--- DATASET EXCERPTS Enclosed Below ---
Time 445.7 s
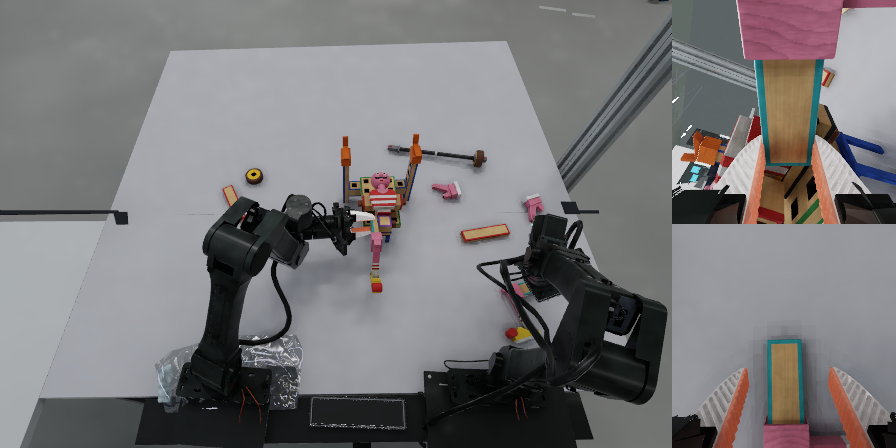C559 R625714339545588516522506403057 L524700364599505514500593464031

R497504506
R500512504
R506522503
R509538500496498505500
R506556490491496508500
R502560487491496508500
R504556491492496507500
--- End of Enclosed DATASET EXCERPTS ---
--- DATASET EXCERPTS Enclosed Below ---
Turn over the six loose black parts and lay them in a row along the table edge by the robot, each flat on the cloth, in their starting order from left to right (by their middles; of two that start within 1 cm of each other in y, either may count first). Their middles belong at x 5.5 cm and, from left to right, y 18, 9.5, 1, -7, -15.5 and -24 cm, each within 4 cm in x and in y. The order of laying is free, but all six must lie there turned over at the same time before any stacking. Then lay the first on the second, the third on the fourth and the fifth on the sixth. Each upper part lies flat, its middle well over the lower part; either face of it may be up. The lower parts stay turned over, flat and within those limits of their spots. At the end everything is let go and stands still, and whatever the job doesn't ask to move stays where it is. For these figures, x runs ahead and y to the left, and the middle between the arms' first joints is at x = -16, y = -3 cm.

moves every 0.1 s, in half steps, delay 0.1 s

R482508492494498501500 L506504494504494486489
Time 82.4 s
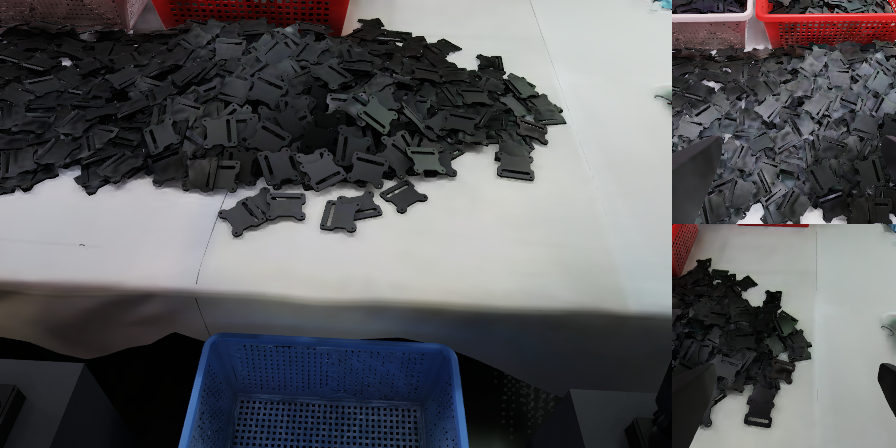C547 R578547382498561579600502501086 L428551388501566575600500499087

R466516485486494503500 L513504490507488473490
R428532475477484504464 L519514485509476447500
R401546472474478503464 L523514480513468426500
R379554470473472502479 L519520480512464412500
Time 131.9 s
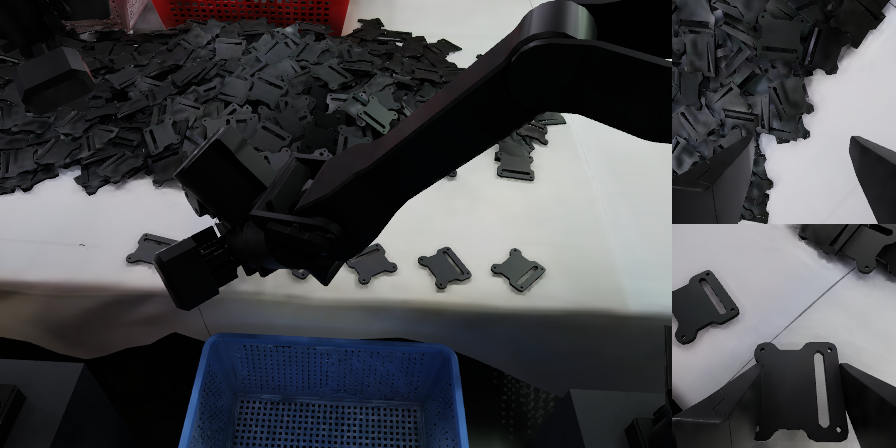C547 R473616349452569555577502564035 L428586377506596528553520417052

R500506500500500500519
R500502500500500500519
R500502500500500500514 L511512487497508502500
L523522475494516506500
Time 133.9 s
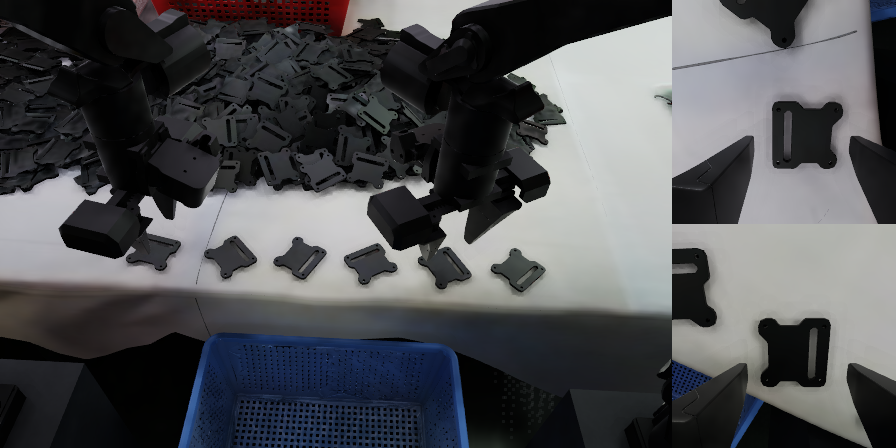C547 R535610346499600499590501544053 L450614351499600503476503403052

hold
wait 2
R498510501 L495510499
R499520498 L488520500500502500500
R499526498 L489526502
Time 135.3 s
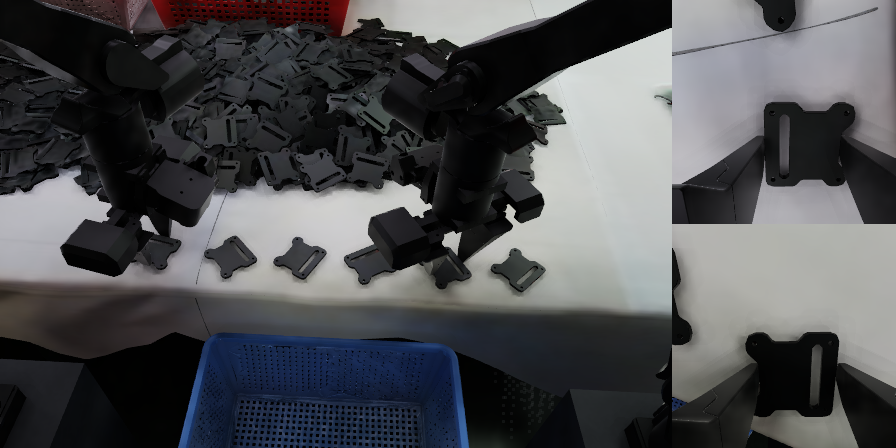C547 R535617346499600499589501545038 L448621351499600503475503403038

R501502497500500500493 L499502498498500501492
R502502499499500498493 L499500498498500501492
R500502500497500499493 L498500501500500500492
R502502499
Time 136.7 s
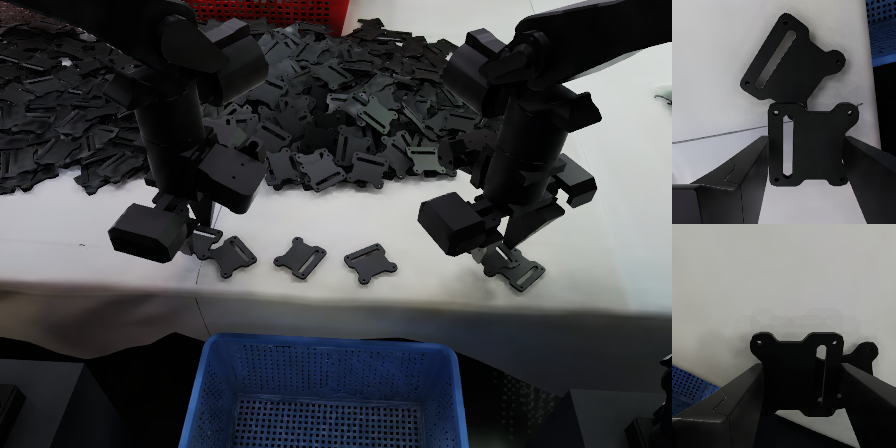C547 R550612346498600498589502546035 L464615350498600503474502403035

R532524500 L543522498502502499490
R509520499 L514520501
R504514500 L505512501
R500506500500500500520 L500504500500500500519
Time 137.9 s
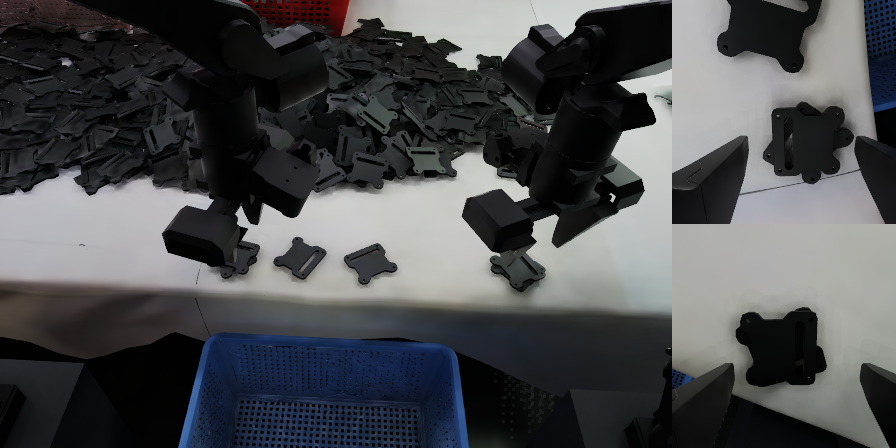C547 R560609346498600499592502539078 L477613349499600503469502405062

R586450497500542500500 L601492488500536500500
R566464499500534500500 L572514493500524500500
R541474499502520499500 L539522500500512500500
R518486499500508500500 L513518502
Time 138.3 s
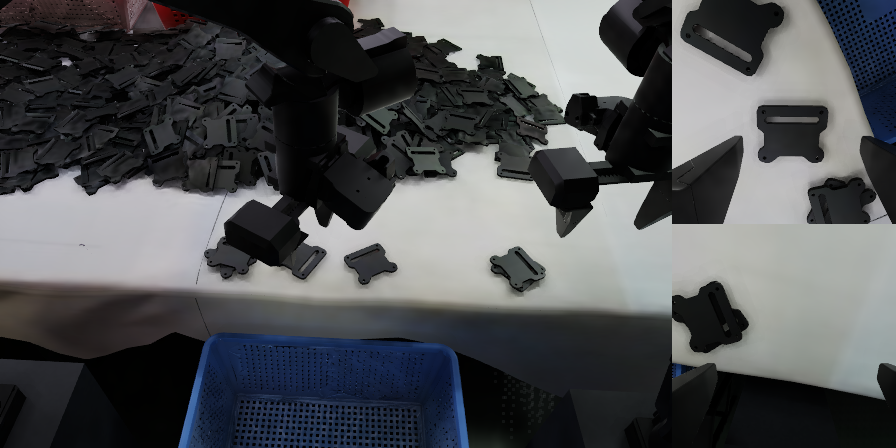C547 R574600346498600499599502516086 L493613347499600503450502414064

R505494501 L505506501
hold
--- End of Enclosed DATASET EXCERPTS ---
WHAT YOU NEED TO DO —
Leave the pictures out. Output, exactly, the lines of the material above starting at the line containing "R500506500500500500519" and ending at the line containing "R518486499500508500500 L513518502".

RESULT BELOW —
R500506500500500500519
R500502500500500500519
R500502500500500500514 L511512487497508502500
L523522475494516506500
Time 133.9 s
C547 R535610346499600499590501544053 L450614351499600503476503403052

hold
wait 2
R498510501 L495510499
R499520498 L488520500500502500500
R499526498 L489526502
Time 135.3 s
C547 R535617346499600499589501545038 L448621351499600503475503403038

R501502497500500500493 L499502498498500501492
R502502499499500498493 L499500498498500501492
R500502500497500499493 L498500501500500500492
R502502499
Time 136.7 s
C547 R550612346498600498589502546035 L464615350498600503474502403035

R532524500 L543522498502502499490
R509520499 L514520501
R504514500 L505512501
R500506500500500500520 L500504500500500500519
Time 137.9 s
C547 R560609346498600499592502539078 L477613349499600503469502405062

R586450497500542500500 L601492488500536500500
R566464499500534500500 L572514493500524500500
R541474499502520499500 L539522500500512500500
R518486499500508500500 L513518502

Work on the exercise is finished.